Все происходило именно так, как говорил портной, причем одновременно с каждой фигурой показывался также стишок, передающий искусительные слова дьявола и предостережение ангела. Портной снова потянул за шнур справа, и ангел вернулся обратно в Библию, переплет захлопнулся, а дьявол остался с Фаустом.
— Черт побери! — воскликнул фельдфебель. — И это все вы сами придумали? Надо же вам было стать портным с такой головой на плечах!
— Эту картину я смастерил по образцу той, которую видел однажды в Германии. Я разбираюсь в механизмах. Историю про чародея Фауста я тоже не сам придумал: я видел ее во время моих странствий. Ее представляли в кукольном театре. Ангел восставал из Библии и остерегал доктора Фауста, но часы превратились в Сатану, и, когда ангел исчез и книга закрылась, доктор оказался во власти дьявола. У этого Фауста был еще фамулус, как они его называли, — слуга, прислужник, он знал о договоре хозяина с дьяволом и сам был готов войти в союз с нечистой силой, но вовремя опомнился; в последнем акте спектакля мы видим его бедным и жалким, он служит ночным сторожем в том городе, где живет разбогатевший Фауст. Фамулус знает: стоит ему объявить, что часы пробили двенадцать, как явится дьявол и заберет его господина. Слышится бой часов, фамулус молитвенно складывает руки на груди. «Часы… — кричит он, еле слышным шепотом добавляет: — Пробили», набирает в легкие воздуху и… не может или не хочет произнести «двенадцать». Но это не помогает, и Фауст все равно вылетает из своего окна верхом на языке пламени.
— Вы не созданы для портняжного стола, — сказал фельдфебель. — Видеть мир — только это вам и интересно. Военная служба — вот подходящее поле деятельности для вас. Вперед! Шагом марш! Ордена и медали на груди. Не пройдет и года, как вы станете унтер-офицером…

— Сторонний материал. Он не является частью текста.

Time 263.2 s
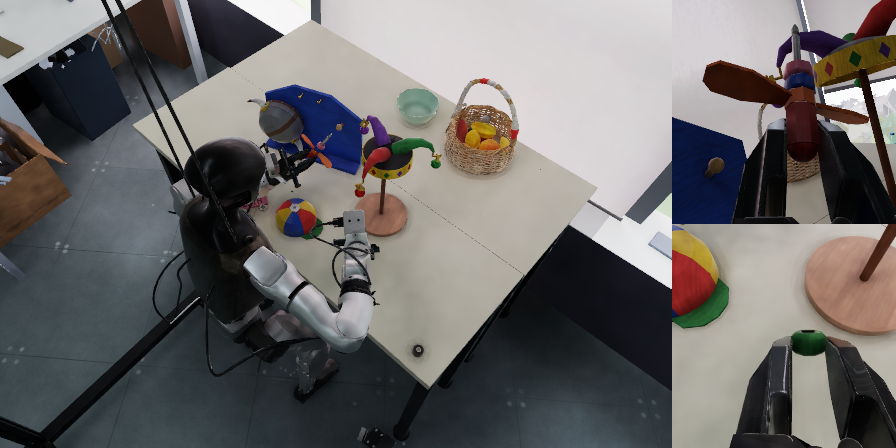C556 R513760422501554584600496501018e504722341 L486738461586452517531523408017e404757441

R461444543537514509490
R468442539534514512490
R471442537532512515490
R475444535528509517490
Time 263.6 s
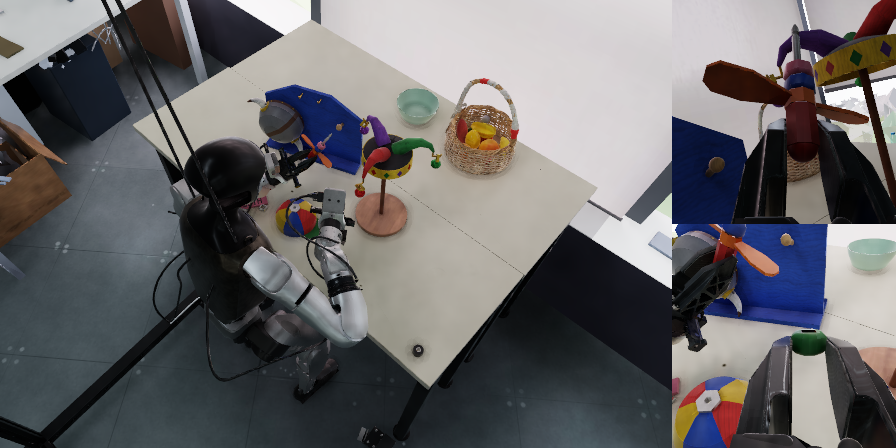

— А жена и сынишка? — возразил портной. — Ему дудеть в дудку, а ей пойти в маркитантки? Разве это жизнь? Нет, лишь покаты ничем не связан, перед тобой открыт весь мир. Я только и жил те пять лет, когда был сам себе голова. Девятнадцати лет от роду я не имел ни отца, ни матери, ни возлюбленной. Фоборг, где я родился и пошел в учение, — прелестный городок. Соседская дочь Мария была девушкой на выданье уже тогда, когда меня все еще называли мальчишкой, поэтому я гордился тем, что взрослая красавица, с которой многие хотели бы «подружиться», подавала мне руку и лукаво улыбалась при этом, но желать, чтобы она стала моей возлюбленной, — нет, так высоко я не заносился! К тому же я хотел, когда выучусь на подмастерье, отправиться странствовать, хотел повидать белый свет. И потому, как только у меня приняли пробную работу и дали звание подмастерья, я сосчитал накопленные скиллинги, завязал рюкзак и распрощался с добрыми друзьями. А надо тебе знать, что в Фоборге церковь находится в одном конце города, а сторожевая башня в другом. Вечером я проходил мимо башни и там встретил Марию. Она взяла мою голову в ладони и поцеловала — прямо в губы. Меня словно обожгло, никогда с тех пор ничей поцелуй не пронизывал меня так до мозга костей; как хотелось мне, чтобы весь город видел меня в эту минуту! Но мы были наедине. Я посмотрел на верхушку башни. Там нет настоящей галереи для стражников, она лишь нарисована на стене, а на ней — два стражника в натуральную величину и в красках; различить их можно до сих пор, потому что их все время подновляют. Как я хотел, чтобы они были живыми! Я не удержался и в сердце своем произнес: «Вы видели, как самая красивая девушка в городе поцеловала меня!»
— И после этого вы обручились? — спросил фельдфебель.
— Ну да, что-то в этом роде. Я разохотился, как зверь, почувствовавший вкус крови, но я был непоседой и дома не остался, наоборот, после этого случая путешествовать еще больше тянуло. Пять лет бродил я из страны в страну. Я был подручным у порядочных людей, у славных мастеров, но оставался все таким же непоседой.
— А не стали вы после поцелуя Марии охочи до женщин?
— Не хочу казаться лучше, чем я есть, но, Бог свидетель, когда в чужой стране в первый раз обнялся и поцеловался с женщиной, я вспомнил Марию. Она смотрела на меня, и, знаете, я даже покраснел. Вообще-то я всюду чувствовал себя своим. Прожив месяц в городе, я был там как дома, своих тамошних приятелей словно знал всю жизнь и насвистывал вместе с ними их немецкие песенки. Лишь когда что-то воистину потрясало меня, например старый собор святого Стефана в Вене или высокие горы, к склонам которых лепились облака, а у подножия все цвело и плодоносило, как в самом богатом саду, перед моим мысленным взором вставал Фоборг со всеми добрыми знакомыми; слезы выступали у меня на глазах при виде великолепия мира, и я невольно вспоминал сторожевую башню в Фоборге с намалеванной галереей и двумя изображениями стражников, которые видели, как Мария поцеловала меня, и мне думалось, что для меня все здесь было бы еще стократ красивее, будь рядом старая башня, а под ней — Мария в своей душегрейке и зеленой юбке. Но я начинал насвистывать песенку, и опять становилось весело на сердце. Тра-ля-ля! И я вместе с товарищами продолжал путь по белу свету.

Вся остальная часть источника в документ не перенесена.